Maybe he just doesn’t want me? I dont mean just sexually I mean Passionately, give me a reason to dress up, give me a reason to be naughty, give me permission to show you who I am!
maybe he just dont want me like that, maybe he just dont see me like that, a life of constant passion?
Why does my mind want to continue to tell me reason after reason why he shouldn’t, or why he don’t.
What would happen if I just let all of my guards down, If I unleashed all of this passion and desire? To be accepted for it would be bliss, to be rejected for it at any time would be detrimental, and if he’s waiting for me to show him, why would he not help me by simply breaking some of his walls and showing me, its as if there is an unspoken elephant in the room that keeps saying, “wait for her to make a move”.
He should be able to see I am scared and he should be able to feel my energy. Why is it so hard for him to just be the aggressor and except that all the while knowing I am wanting him at all times there is no bad time! If he made an effort to help me unleash this passion would he not feel the energy more strongly?
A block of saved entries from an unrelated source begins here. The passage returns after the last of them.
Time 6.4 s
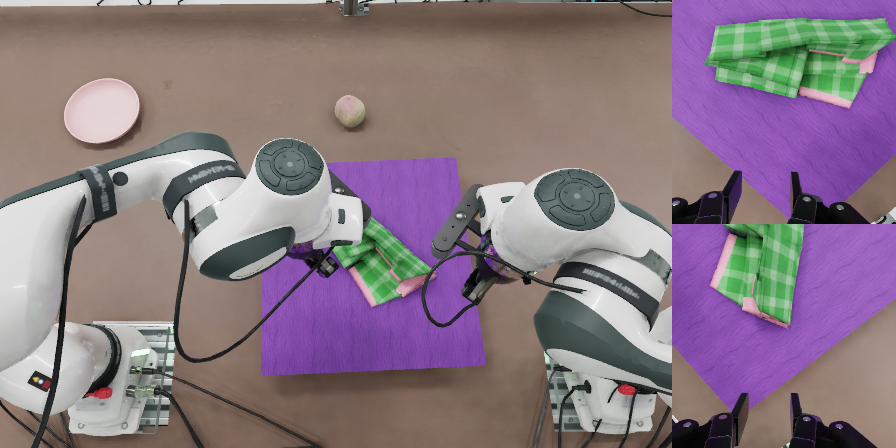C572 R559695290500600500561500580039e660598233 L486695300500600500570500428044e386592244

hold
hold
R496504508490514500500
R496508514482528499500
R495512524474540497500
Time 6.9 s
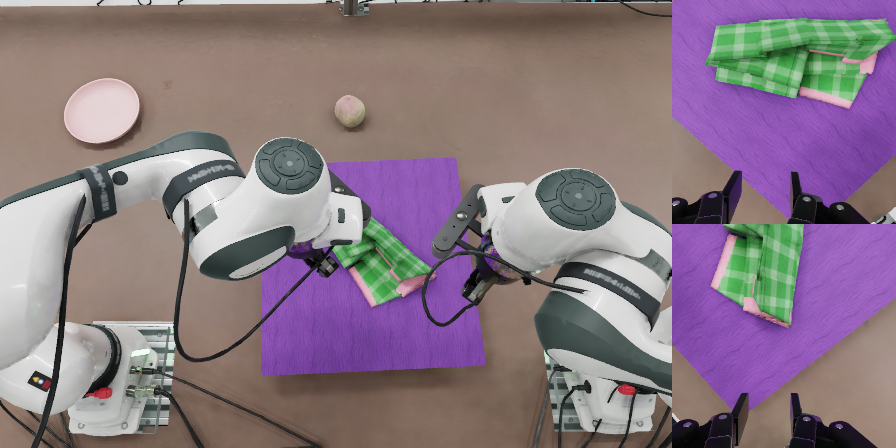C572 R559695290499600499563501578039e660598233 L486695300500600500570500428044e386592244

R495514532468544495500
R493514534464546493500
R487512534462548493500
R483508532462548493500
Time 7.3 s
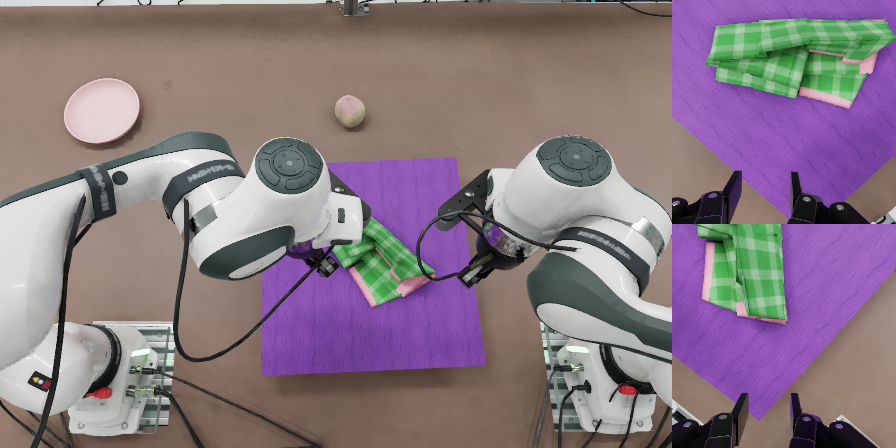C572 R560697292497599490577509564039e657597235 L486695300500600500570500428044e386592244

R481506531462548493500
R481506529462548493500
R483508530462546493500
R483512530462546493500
Do you feel her husband knows this information and is just rejecting her? Has she told him she simply needs him to be the “aggressor.” Does he feel unwanted because she is rarely the aggressor? If she’s responding to his advances EVERYTIME without ever rejecting him should that not tell him he’s wanted always? Or does he feel she’s just not that sexual?
Is there really this bad “stigma” that women dont enjoy sex, and men are pigs and that is all they think about, In this instance did this man assume his wife was not interested in him and he stepped out of the marriage to “feel wanted”? That Stigma still rings odd to me because that seems to always be on my mind and I’m female. We can be at the grocery store looking at produce and I get a sniff of his cologne or I look at how his jeans fit and I get turned on, I find myself even when I am sick with a stuffed up nose wanting to be intimate with him. All he has to do is give me that look, or touch me, there is NO rejection, Never, he can wake me up out of a dead sleep and I would be ecstatic, I could be passing a kidney stone in severe pain and still welcome his advances. It dont matter if I have a severe “Headache” if he wanted to make love I know it would help my headache.
Why do humans make this so difficult? Why does the mind tell you if your not getting it at home, you can get it somewhere else, why is the excitement of an affair often the reason they continue. Why are we finding reasons to NOT find this excitement with our partners, the ones we share our lives with, the ones we love. Why is the answer always abandonment, abandon the commitment, abandon the relationship, abandon the communication, abandoning ourselves. and our desires and our dreams? Imagine if we all unleashed all of our passion on our partners, Imagine the marriages that would be healed, the relationships that would flourish, Why would you need to abandon your commitment, if you were fulfilled at home with your partner, Does it not start with You? What is it you are Abandoning? Your partners needs/desires? Are you abandoning your communication? Are you Abandoning YOUR desires? Looking into ourselves are finally figuring out what it is we are abandoning and why it would cure a world of assumption and “mind noise”. How could it not?